Like the parents group Toumbourou first joined, it provides a forum for exchanging things - from breast pumps to puzzle books - and support and advice on topics like key baby milestones and local health professionals.

"It's using that hive mind, or brains trust, to get those recommendations," Toumbourou says.

"A lot of parenthood is trying to figure it out and there's a lot to figure out.

"So if we can lean on each other and use other people's knowledge and experience, then why not, it's going to make our ride smoother."

Importantly, its founders say, the group has a non-judgmental outlook.

An anonymous option allows members to post on issues that might be sensitive in nature.

They could include questions about breastfeeding, getting back into the workforce or whether someone is experiencing post-natal depression, Toumbourou says, and they are always met with a supportive response.

Administrators also monitor member contributions and provide links to services like the free counselling service PANDA (Perinatal Anxiety & Depression Australia) where appropriate.

Mums in Yarra members also meet in the flesh, with a Wednesday morning "Mums' mental health club" at Serotonin Eatery in Burnley a popular option.

The group is also establishing a pregnancy buddy program.

A big new initiative starting this month is a free series of sessions on "'community wellbeing and play education" run with the Richmond Community Learning Centre.

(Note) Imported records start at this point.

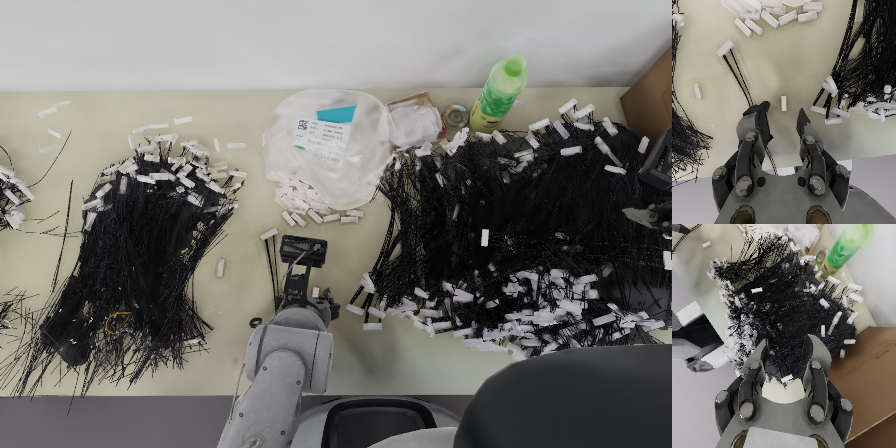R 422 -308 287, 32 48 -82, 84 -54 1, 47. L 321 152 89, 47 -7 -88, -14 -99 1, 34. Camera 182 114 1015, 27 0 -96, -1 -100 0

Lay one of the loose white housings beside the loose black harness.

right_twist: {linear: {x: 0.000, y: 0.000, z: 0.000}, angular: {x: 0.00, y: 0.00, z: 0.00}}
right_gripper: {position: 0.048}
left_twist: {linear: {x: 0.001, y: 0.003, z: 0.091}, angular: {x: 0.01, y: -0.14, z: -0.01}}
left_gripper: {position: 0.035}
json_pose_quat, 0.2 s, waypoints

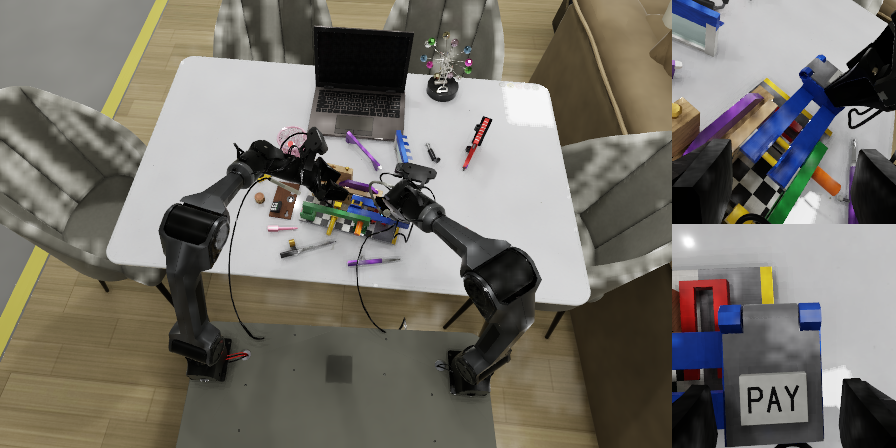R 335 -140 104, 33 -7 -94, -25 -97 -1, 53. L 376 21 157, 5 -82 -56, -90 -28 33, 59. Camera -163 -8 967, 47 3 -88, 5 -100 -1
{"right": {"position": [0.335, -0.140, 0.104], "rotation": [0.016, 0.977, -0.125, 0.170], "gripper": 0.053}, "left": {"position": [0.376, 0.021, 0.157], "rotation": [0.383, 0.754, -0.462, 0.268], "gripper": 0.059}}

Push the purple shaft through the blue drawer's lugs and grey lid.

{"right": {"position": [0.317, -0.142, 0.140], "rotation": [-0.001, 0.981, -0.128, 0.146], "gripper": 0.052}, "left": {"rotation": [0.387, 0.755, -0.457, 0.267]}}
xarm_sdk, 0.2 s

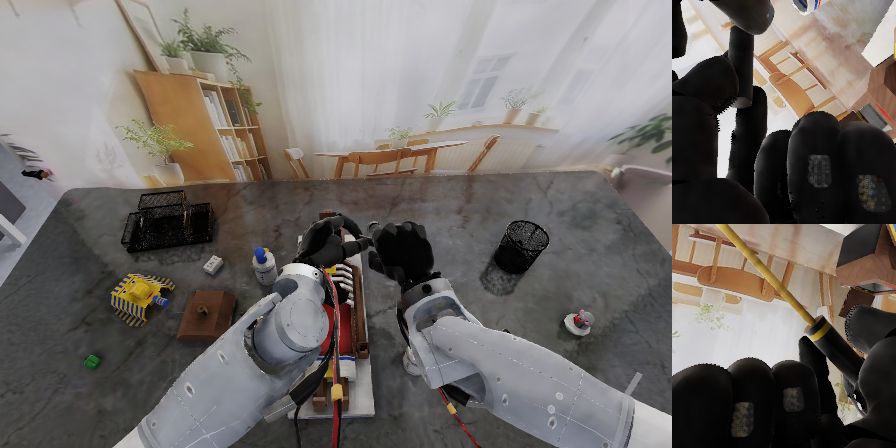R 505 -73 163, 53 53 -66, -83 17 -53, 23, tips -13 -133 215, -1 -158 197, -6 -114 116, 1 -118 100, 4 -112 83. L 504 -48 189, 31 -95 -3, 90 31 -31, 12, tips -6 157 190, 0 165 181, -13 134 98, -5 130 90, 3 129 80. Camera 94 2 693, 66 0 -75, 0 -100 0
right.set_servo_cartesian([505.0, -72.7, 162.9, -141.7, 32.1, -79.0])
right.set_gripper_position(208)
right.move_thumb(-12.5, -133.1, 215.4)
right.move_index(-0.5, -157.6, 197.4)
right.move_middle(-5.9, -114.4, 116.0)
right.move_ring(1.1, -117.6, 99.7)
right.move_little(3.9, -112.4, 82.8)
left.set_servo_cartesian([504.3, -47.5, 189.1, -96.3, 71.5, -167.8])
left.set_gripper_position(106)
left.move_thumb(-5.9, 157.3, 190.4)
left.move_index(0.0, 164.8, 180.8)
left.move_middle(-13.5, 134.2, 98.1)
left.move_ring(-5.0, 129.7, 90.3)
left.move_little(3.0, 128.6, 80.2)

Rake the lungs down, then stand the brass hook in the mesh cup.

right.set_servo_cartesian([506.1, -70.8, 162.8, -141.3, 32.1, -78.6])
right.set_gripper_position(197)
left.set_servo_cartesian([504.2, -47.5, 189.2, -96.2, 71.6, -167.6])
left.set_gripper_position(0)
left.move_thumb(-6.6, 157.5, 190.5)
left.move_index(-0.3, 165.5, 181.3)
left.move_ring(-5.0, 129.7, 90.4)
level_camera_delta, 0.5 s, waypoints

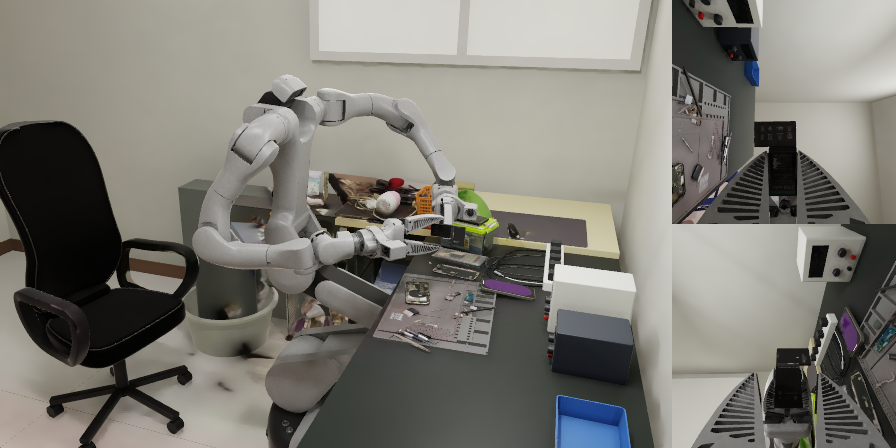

With funding from Yarra City Council, Toumbourou has recruited local experts for the 10-week child-friendly course, which will mix interactive workshops with educational sessions on the transition to parenthood, parental mental health and play.

For co-founder Hannah Oliver, Mums in Yarra has become an important part of life to which she devotes a lot of time

"And for myself it's amazing, because I don't have family here and my husband's from Scotland as well.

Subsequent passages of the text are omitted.